01475 28th Aug 2022 21:08

I think that's exactly what some of us may fear; that the owners may believe the airport would be in a stronger position if like Sheffield City Airport it had no...

LTNman 29th Aug 2022 03:55

With a flight schedule similar to now there is no economic sense in reopening the terminal next summer unless they can get a number of aircraft based at the airport. That isn’t going to happen anytime soon.

AirportPlanner1 29th Aug 2022 10:28

Funnily enough this is also about the worst time to be selling land for development. There’s more prediction than usual of a fall or even collapse in house prices and you’d be brave to be investing in new industrial or retail/leisure development - not to mention how much it’ll cost to build the thing. Housebuilders will be holding back on supply as they did circa 2010. It will be fascinating to see what happens with DSA over the coming months.

SWBKCB 29th Aug 2022 10:38

The land at SEN is of course owned by the council - Esken are tenants. Peel own DSA.

DC3 Dave 30th Aug 2022 11:36


Originally Posted by SWBKCB (Post 11287017)
The land at SEN is of course owned by the council - Esken are tenants. Peel own DSA.

This is the key point often overlooked. So long as the council wish it it will remain an airport. The other point often missed is that when Stobart came in the airport was not fit for purpose anymore. They extended the runway, build a new terminal, tower, station, car parking and made endless other expensive improvements. So now we have a small airport that is ready to go but there is an obvious problem that doesn’t look like being solved anytime soon. Right now what airline is going to base aircraft at SEN. With covid, Ukraine, cost of living crisis, Brexit (threw that one in for AP1) and who knows what next will hit the industry.

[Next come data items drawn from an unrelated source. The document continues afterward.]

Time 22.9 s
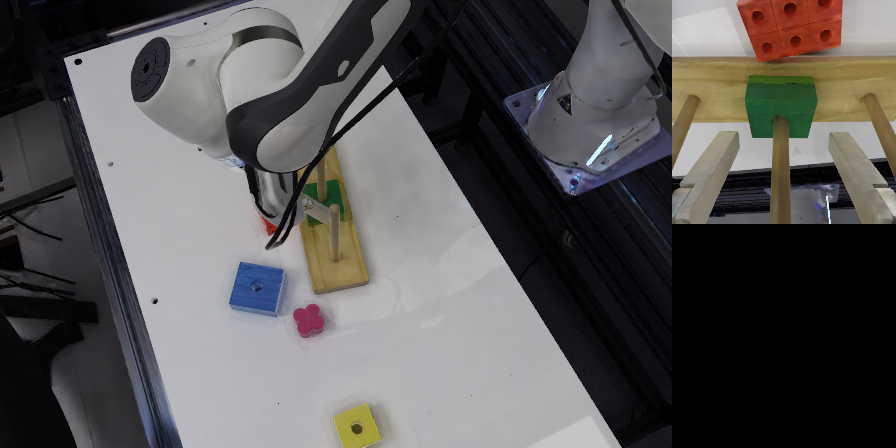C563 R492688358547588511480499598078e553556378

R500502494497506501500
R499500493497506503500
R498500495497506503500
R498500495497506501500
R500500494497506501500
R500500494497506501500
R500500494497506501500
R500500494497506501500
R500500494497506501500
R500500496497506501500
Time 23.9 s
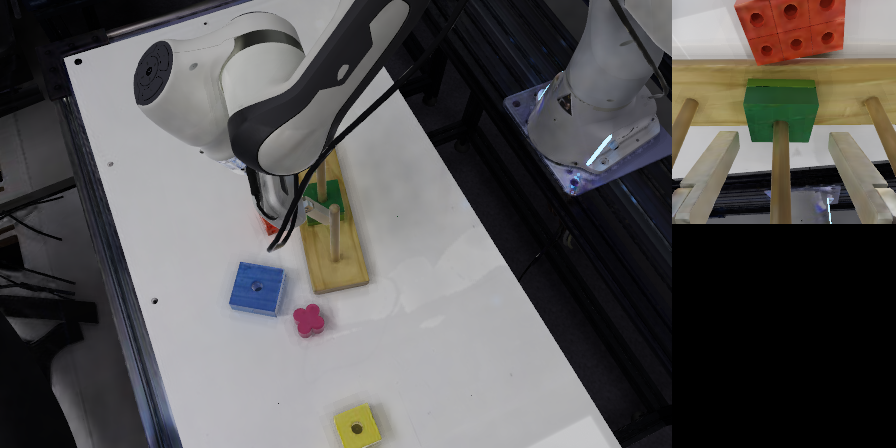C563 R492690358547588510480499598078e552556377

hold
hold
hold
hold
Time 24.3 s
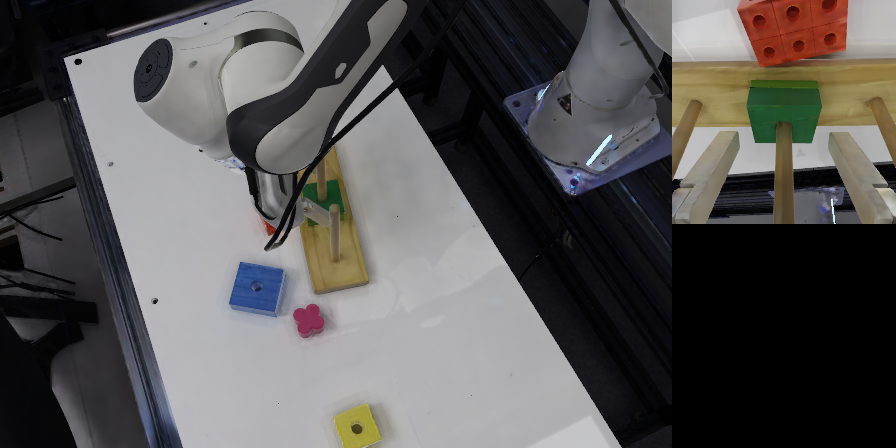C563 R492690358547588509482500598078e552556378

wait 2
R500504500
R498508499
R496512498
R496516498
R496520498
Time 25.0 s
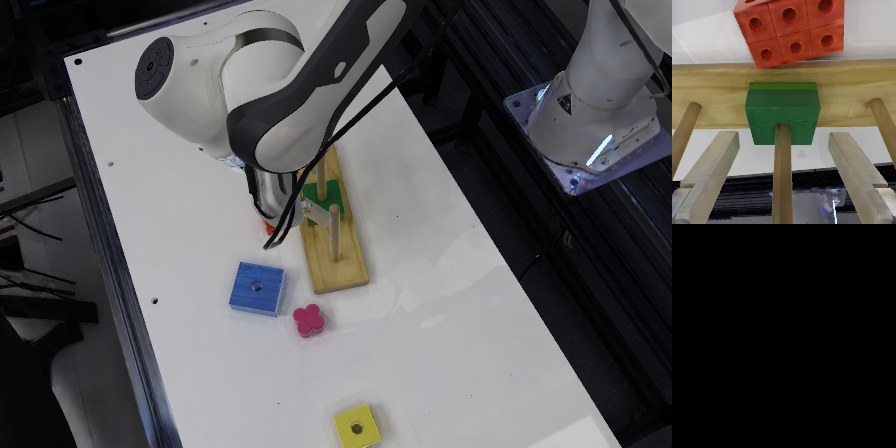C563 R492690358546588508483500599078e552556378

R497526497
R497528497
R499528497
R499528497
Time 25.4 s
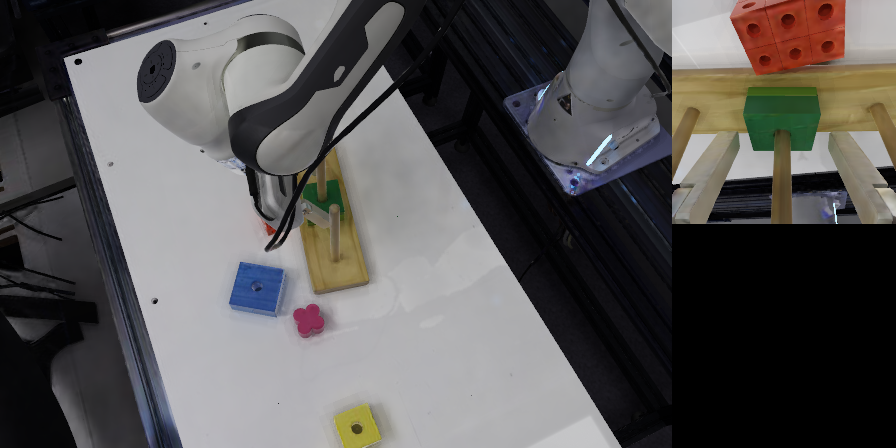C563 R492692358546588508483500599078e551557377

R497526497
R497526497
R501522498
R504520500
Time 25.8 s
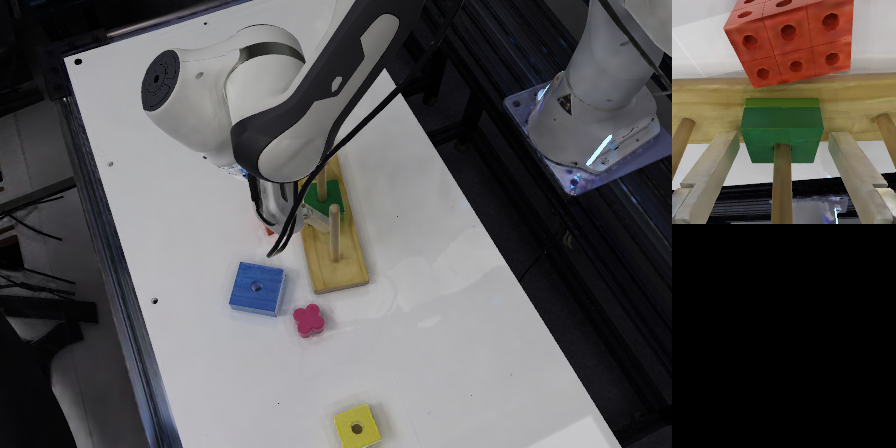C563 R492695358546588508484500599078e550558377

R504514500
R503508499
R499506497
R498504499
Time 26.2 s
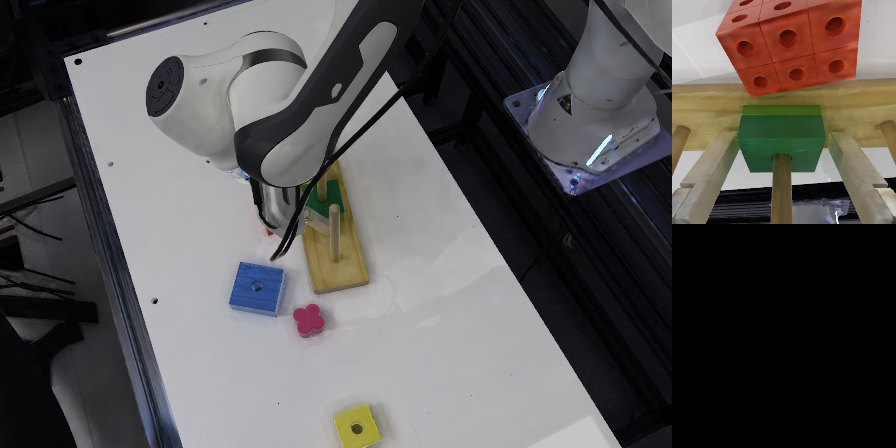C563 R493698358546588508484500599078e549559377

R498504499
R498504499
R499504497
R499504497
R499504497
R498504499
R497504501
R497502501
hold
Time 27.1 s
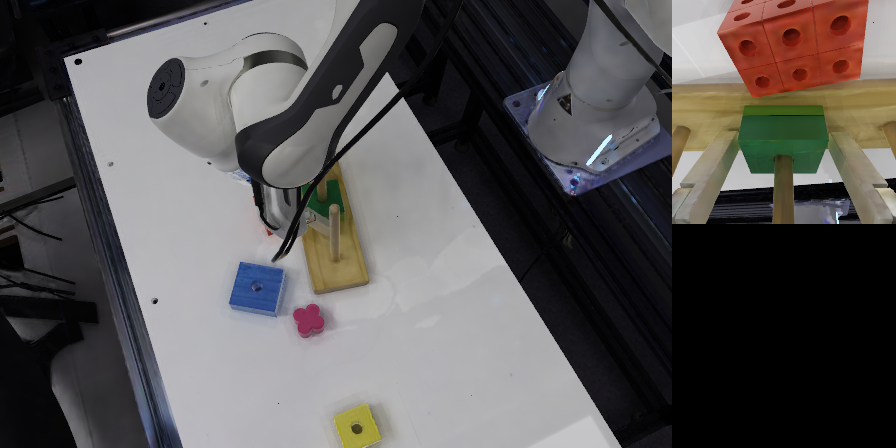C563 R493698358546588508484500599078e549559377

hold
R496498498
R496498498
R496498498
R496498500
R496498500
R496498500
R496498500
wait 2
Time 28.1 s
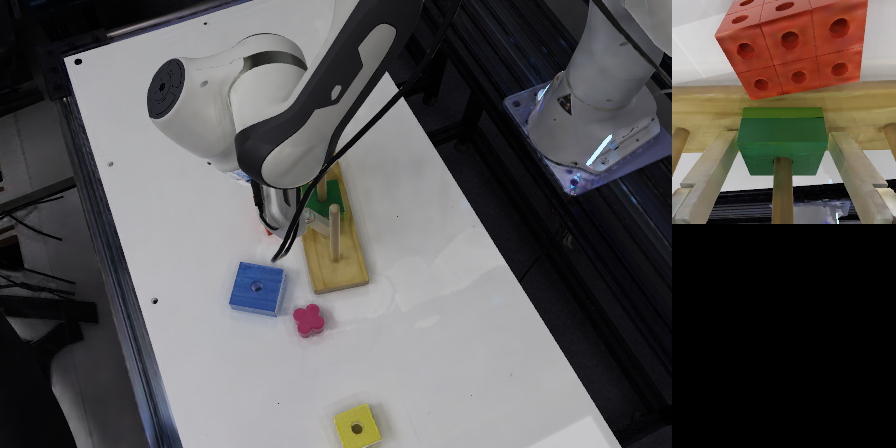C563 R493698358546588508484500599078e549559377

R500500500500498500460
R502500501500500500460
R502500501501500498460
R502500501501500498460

Post covid demand for flying has been remarkable but as others have pointed out it is still way short of that in 2019. Until demand looks like getting back there I cannot see too much happening at SEN.

But what can Esken do? It has been suggested that they could do without the easyjet flights next year and there is sense in that but if they give up now Esken might as well go and lay down on the middle of the field and allow the circulating vultures to swoop down and start feeding on their collective corpse.


mikkie4 30th Aug 2022 13:51

BLUE AIR have got SEN on their web page as seasonal but no flights available to book as yet

cave dweller 31st Aug 2022 08:06

ASL to withdraw mid September
 
RNS released by Esken this morning stating that ASL to withdraw operations from SEN by mid September.